Satu rolled her eyes. “It would take a few years for it to even be able to ride anyway. I’m sure we’ll find a new horse.”
“If we don’t die from the coming apocalypse,” Rosamund muttered under his breath.
Diaval breathed out heavily through her nose. “Not helping, Rose.” She stood and came forward, though carefully remained in the circle as Seppo led the filly toward Diaval. She cooed and spoke softly to the young creature, ruffling its mane and rubbing its nose.
A sour feeling spread throughout my body. My grip tightened on Soren’s hand, causing him to wince.
“You don’t have to watch,” he said.
“Yes, I do.” This animal was sacrificing its life for us. The least we could do was watch as it died.
Diaval sat back down in the middle of the circle, holding the rope of the filly tight enough that it couldn’t escape. She continued her muttering as the young animal blinked at her with large, brown, trusting eyes. Another ignorant lamb—technically horse—to the slaughter.
She shivered as she took another, longer sip of the dark red liquid in her flask, and I found myself asking, “What is she even drinking?” Some of the liquid escaped her mouth and ran crimson down her chin as she choked on it.
A hand on my arm caused me to jump almost a foot in the air before I realized it was Tanya.
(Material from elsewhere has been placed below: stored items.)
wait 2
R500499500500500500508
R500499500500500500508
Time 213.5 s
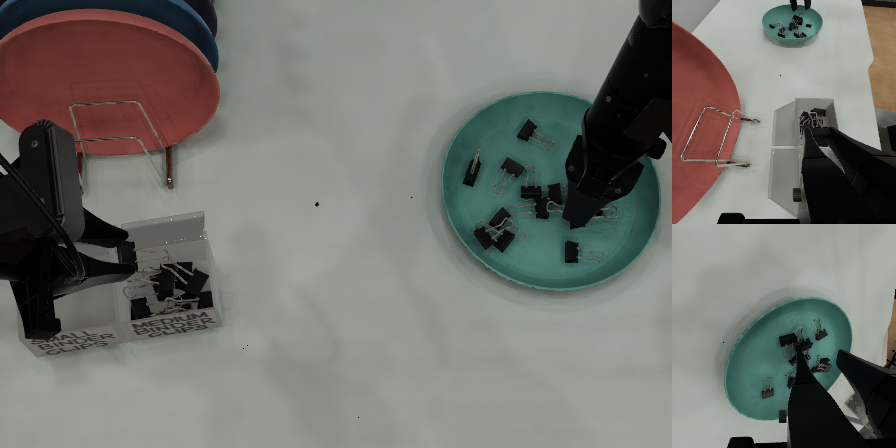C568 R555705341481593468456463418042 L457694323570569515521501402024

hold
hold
She beckoned me over to where she stood, and with a lingering glance at Soren, I went with her. “It’s venom,” Tanya said, “from the snake that hangs over the bound Loki.”
“She’s actually ingesting that?” I said, shocked. “Won’t it kill her?”
“Diaval’s been at this a long time,” Tanya said softly. “She’s immune to most venoms and poisons. It won’t kill her. It won’t be a pleasant experience throughout the ritual either, but that’s what you get with magic. It’s never pleasant. When a goblin creates on the scale of magic, it always changes them, always.” She smiled humorlessly. “I originally wanted to follow that path, but it wasn’t for me. Which ended up being good for all of us, eh?”
Her gaze shifted to Soren, who watched Diaval’s work with an intensity to his lilac eyes that he normally reserved for intimidating or fighting his foes. “Take care of him, Janneke,” she said. “I know we aren’t close. I know I’ve never been what you may consider kind. That’s how I am,” she explained. “But Soren is the one thing I have left in the world. I can see that he loves you dearly. Don’t take that for granted.”
“I won’t. I promise,” I said.
She took my hands in hers and squeezed. “He’s doing a good job of hiding it, but I’ve taken care of him since he was a babe. He’s in pain, turmoil. All of this, it’s making him second-guess everything and shaking him to the core. Please, keep him safe, even from himself.”
“I promise,” I repeated.
A fevered look passed in Tanya’s gaze. “Swear it. An oath. Please.”
We locked eyes and I nodded. “I swear by the gods by whom my people swear. I will keep him safe. If I break my oath, may the land open to swallow me, the sea rise to drown me, and the sky fall upon me.”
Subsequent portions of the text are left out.